Federal agents charged 44 people in New York, Los Angeles, Atlanta and Miami in what they’re calling the single largest Medicare fraud scheme ever, according to the U.S. Dept. of Justice.
The individuals allegedly set up 118 phantom clinics in 25 states and stole the identities of doctors and thousands of Medicare beneficiaries, intending to submit phony claims.
The charges were filed in federal court in New York. The Mirzoyan-Terdjanian international organized crime syndicate is believed to back the alleged scheme. The group has members in the U.S. and Armenia, according to a Justice Dept. press release. Outside the organized crime group, a lawyer and several doctors were among 18 other individuals charged in connection with the alleged fraud.
The group had allegedly netted $35 million from false Medicare claims which it transferred overseas, according to authorities, and had billed the federally funded payer for at least $100 million.
It was the latest in a series of healthcare fraud busts by the Dept. of Justice.

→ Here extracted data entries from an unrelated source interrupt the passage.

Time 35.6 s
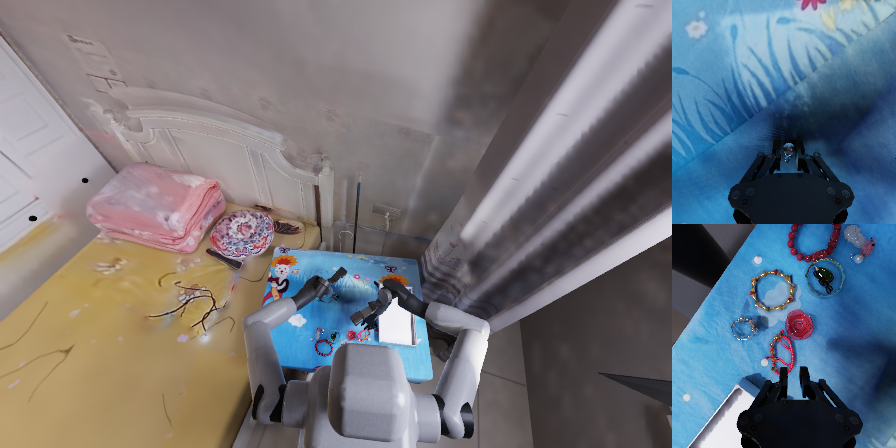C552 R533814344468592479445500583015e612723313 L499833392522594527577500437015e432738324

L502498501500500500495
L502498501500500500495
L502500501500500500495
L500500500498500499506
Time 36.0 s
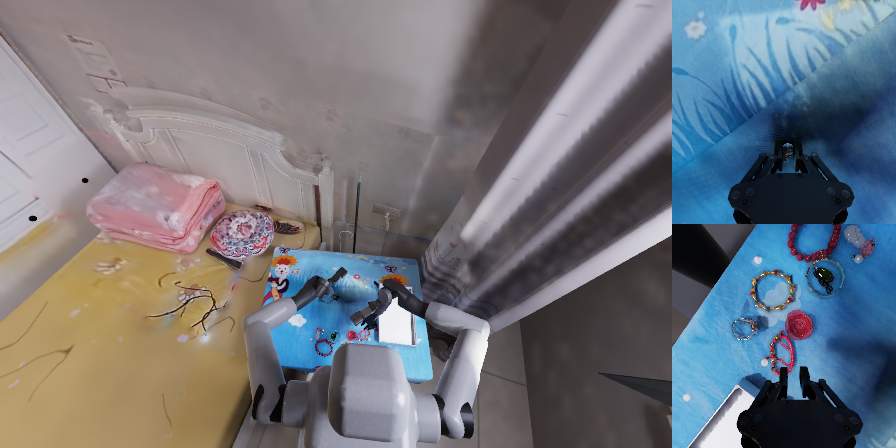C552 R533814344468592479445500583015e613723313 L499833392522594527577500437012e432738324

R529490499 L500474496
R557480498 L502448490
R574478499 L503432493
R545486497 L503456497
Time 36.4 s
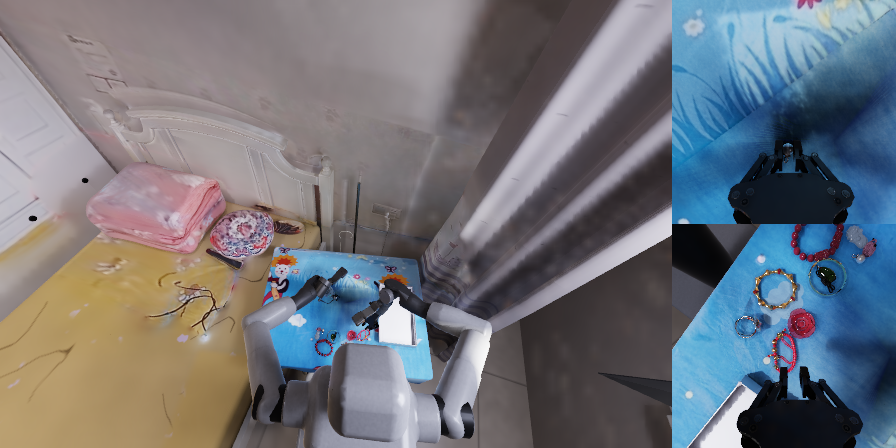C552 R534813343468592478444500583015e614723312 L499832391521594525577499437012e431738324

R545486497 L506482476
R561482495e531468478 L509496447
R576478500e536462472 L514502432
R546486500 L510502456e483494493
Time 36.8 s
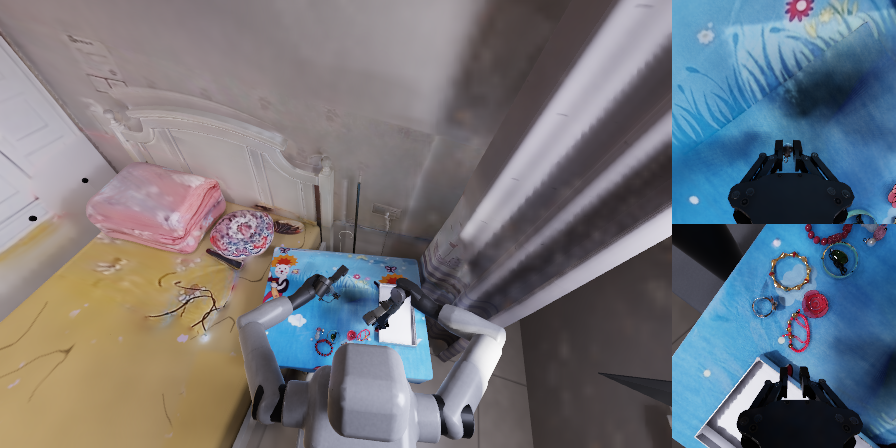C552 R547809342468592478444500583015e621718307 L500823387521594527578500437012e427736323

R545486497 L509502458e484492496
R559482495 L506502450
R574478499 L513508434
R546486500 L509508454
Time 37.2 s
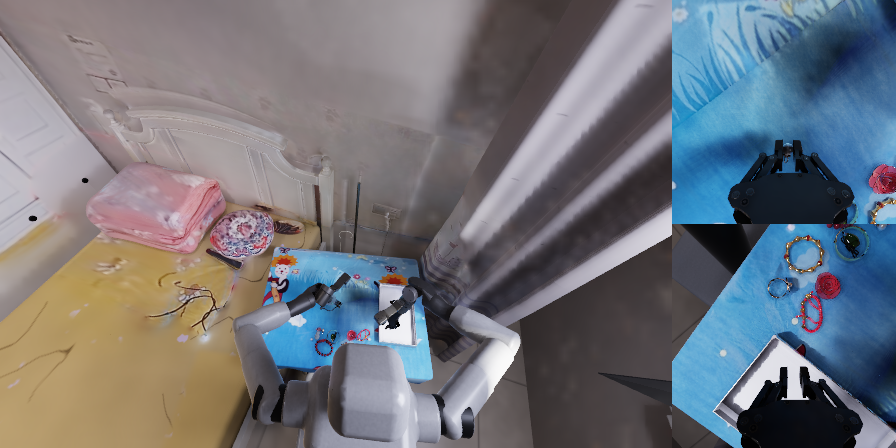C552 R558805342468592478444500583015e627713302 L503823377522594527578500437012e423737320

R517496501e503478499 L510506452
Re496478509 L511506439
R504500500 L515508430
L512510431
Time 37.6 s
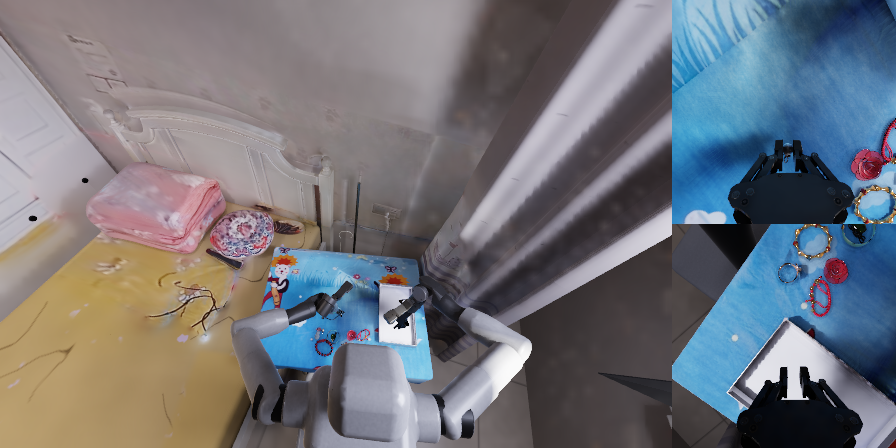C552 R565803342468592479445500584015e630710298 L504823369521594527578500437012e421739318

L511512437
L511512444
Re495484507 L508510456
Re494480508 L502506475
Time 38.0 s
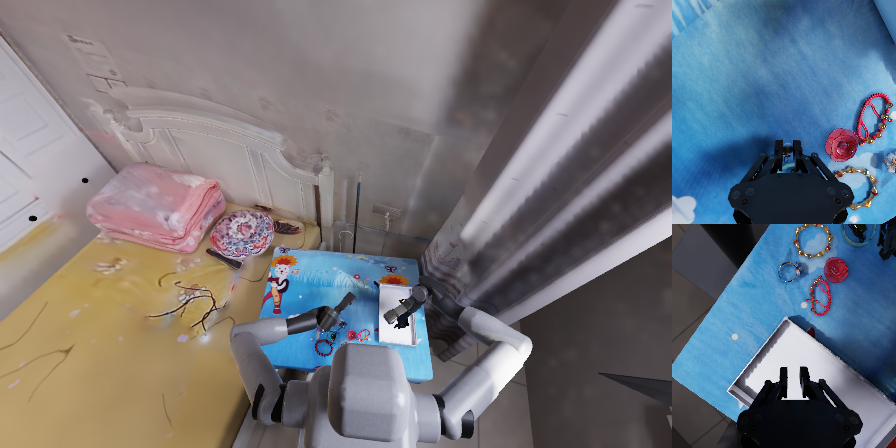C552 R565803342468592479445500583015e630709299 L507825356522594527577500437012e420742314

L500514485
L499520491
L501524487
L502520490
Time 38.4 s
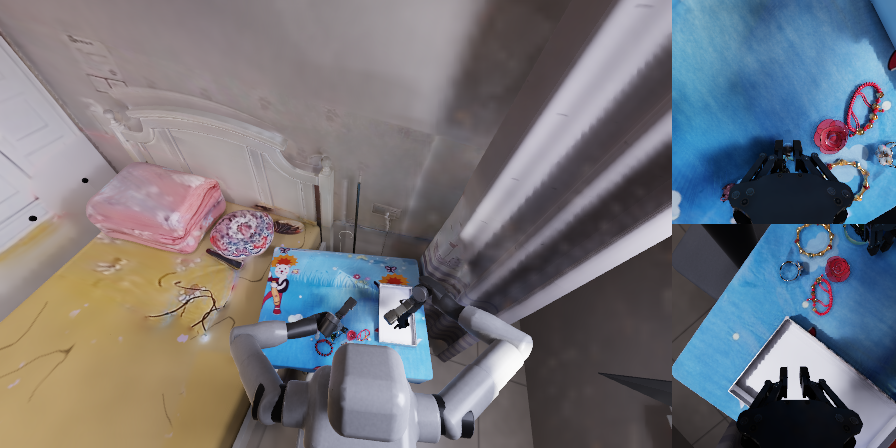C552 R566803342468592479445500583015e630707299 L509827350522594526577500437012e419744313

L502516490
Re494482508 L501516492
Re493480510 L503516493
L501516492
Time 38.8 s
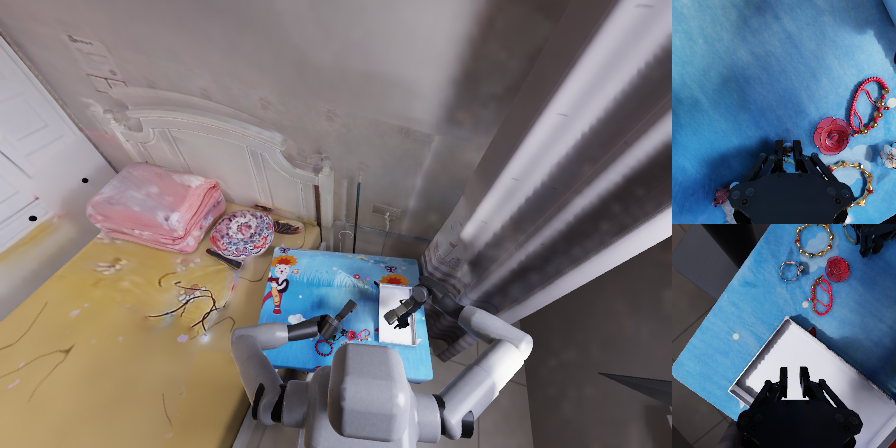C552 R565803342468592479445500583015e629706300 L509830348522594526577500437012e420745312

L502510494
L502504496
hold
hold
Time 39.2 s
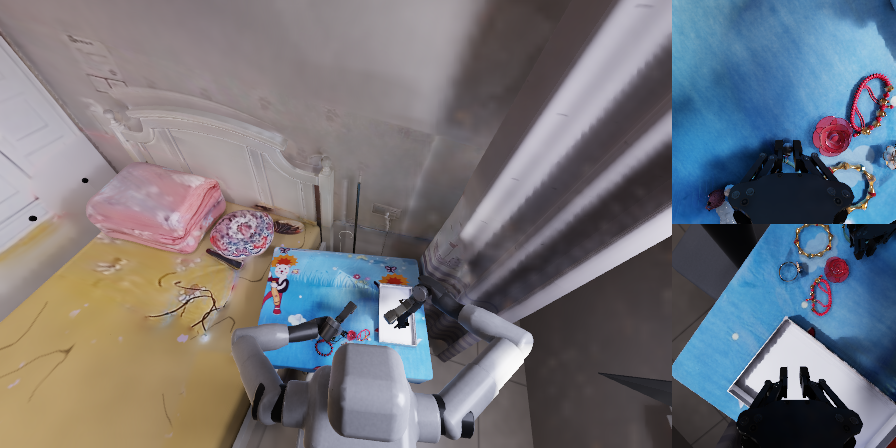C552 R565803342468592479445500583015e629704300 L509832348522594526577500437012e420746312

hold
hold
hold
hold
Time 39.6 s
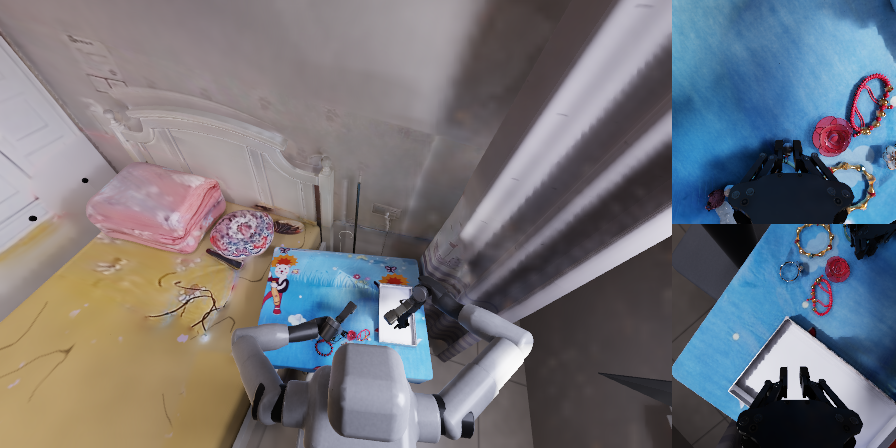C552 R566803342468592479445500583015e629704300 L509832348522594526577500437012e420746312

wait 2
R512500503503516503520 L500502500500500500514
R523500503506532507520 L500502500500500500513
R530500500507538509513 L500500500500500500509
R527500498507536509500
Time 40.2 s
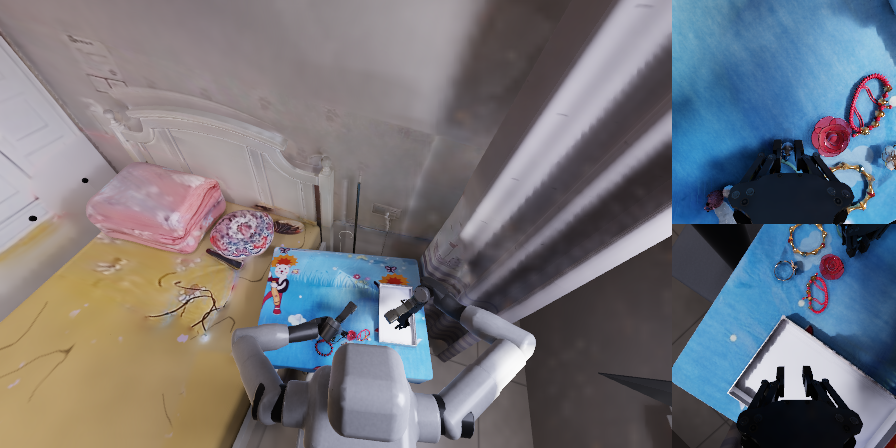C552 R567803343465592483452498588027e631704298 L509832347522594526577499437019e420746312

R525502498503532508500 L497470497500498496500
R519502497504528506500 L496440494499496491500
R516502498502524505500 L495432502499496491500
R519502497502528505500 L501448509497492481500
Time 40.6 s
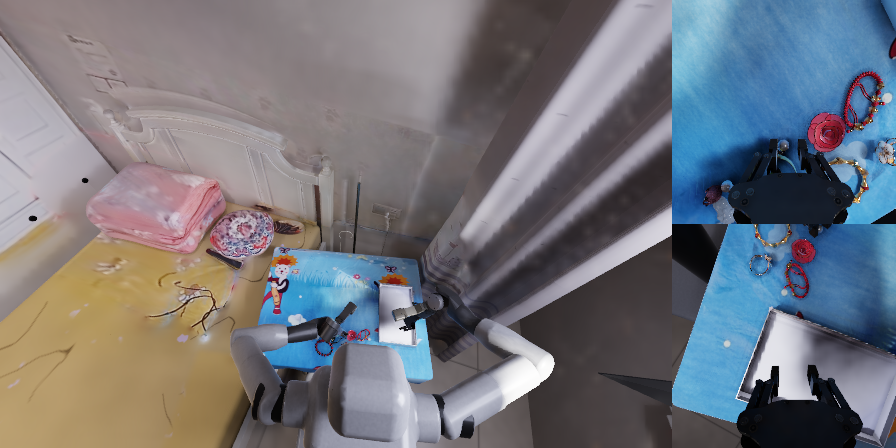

In July, federal authorities charged 94 individuals for allegedly submitting $251 million in false claims through multiple schemes in five states.
The latest scandal may add more fuel to Sen. Charles Grassley’s (R-Iowa) claim that the Center for Medicare and Medicaid Services is too lax in policing its contractors. The senator sent a strongly-worded letter last week to Dr. Donald Berwick, head of the Centers for Medicare and Medicaid, and his boss Kathleen Sebelius, secretary of the U.S. Dept. of Health & Human Services, asking how CMS watches over the contractors it uses to process Medicare claims and those charged with finding and eliminating fraud and waste.
The Affordable Care Act included $500 million to put more FBI and HHS agents and prosecutors onto the task force and stipulated better information sharing across agencies. The healthcare overhaul also included more severe penalties for those convicted of Medicare fraud and forced more scrutiny of the durable medical equipment industry, which is frequently used for false up-coding in Medicare fraud cases.